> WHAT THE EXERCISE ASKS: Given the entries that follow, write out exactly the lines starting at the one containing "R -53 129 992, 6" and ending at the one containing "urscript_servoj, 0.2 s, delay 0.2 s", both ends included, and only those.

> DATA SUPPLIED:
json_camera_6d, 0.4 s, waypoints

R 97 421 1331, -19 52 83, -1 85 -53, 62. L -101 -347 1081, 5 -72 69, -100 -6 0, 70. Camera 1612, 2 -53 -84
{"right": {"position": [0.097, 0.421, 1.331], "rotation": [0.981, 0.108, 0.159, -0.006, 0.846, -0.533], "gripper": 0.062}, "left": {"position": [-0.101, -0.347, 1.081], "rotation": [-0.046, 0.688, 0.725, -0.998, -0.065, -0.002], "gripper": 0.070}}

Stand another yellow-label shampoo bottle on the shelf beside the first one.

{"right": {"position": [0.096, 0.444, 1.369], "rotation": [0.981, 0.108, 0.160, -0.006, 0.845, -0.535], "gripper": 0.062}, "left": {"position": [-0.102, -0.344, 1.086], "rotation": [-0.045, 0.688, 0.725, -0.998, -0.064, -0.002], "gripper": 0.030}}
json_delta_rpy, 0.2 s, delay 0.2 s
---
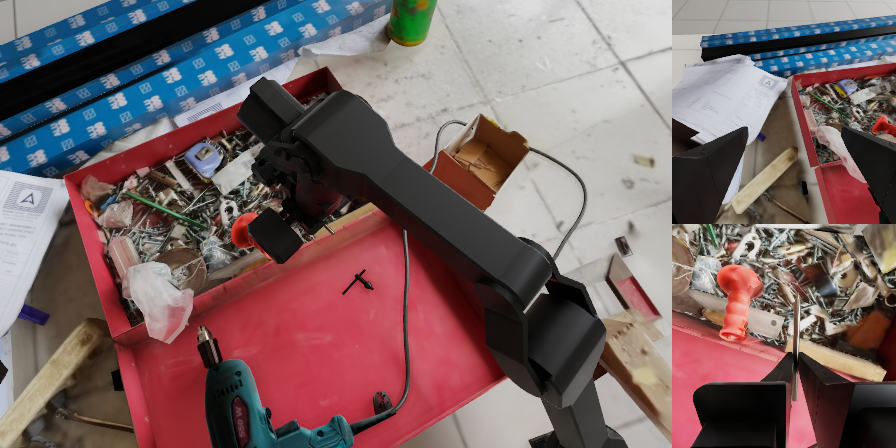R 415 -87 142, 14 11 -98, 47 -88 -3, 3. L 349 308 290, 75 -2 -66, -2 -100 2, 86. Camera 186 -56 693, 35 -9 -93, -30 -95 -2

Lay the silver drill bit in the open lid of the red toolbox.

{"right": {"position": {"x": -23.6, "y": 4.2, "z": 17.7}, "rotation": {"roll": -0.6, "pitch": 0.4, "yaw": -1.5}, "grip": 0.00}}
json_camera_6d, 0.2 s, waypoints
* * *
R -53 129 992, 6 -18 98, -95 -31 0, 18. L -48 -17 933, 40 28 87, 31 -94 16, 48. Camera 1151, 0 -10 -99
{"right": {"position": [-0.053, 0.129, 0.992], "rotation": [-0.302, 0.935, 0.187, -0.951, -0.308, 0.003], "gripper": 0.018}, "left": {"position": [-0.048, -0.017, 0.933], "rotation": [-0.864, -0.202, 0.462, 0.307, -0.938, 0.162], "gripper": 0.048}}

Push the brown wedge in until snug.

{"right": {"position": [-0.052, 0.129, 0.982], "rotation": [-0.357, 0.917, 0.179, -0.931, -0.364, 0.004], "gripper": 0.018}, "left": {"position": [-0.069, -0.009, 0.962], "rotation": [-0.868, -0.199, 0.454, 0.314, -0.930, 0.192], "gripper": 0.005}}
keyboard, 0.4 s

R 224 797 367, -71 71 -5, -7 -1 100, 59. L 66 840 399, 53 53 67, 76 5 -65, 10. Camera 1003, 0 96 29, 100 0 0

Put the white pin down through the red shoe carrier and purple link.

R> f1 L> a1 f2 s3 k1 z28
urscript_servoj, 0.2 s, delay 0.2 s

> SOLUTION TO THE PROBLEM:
R -53 129 992, 6 -18 98, -95 -31 0, 18. L -48 -17 933, 40 28 87, 31 -94 16, 48. Camera 1151, 0 -10 -99
{"right": {"position": [-0.053, 0.129, 0.992], "rotation": [-0.302, 0.935, 0.187, -0.951, -0.308, 0.003], "gripper": 0.018}, "left": {"position": [-0.048, -0.017, 0.933], "rotation": [-0.864, -0.202, 0.462, 0.307, -0.938, 0.162], "gripper": 0.048}}

Push the brown wedge in until snug.

{"right": {"position": [-0.052, 0.129, 0.982], "rotation": [-0.357, 0.917, 0.179, -0.931, -0.364, 0.004], "gripper": 0.018}, "left": {"position": [-0.069, -0.009, 0.962], "rotation": [-0.868, -0.199, 0.454, 0.314, -0.930, 0.192], "gripper": 0.005}}
keyboard, 0.4 s

R 224 797 367, -71 71 -5, -7 -1 100, 59. L 66 840 399, 53 53 67, 76 5 -65, 10. Camera 1003, 0 96 29, 100 0 0

Put the white pin down through the red shoe carrier and purple link.

R> f1 L> a1 f2 s3 k1 z28
urscript_servoj, 0.2 s, delay 0.2 s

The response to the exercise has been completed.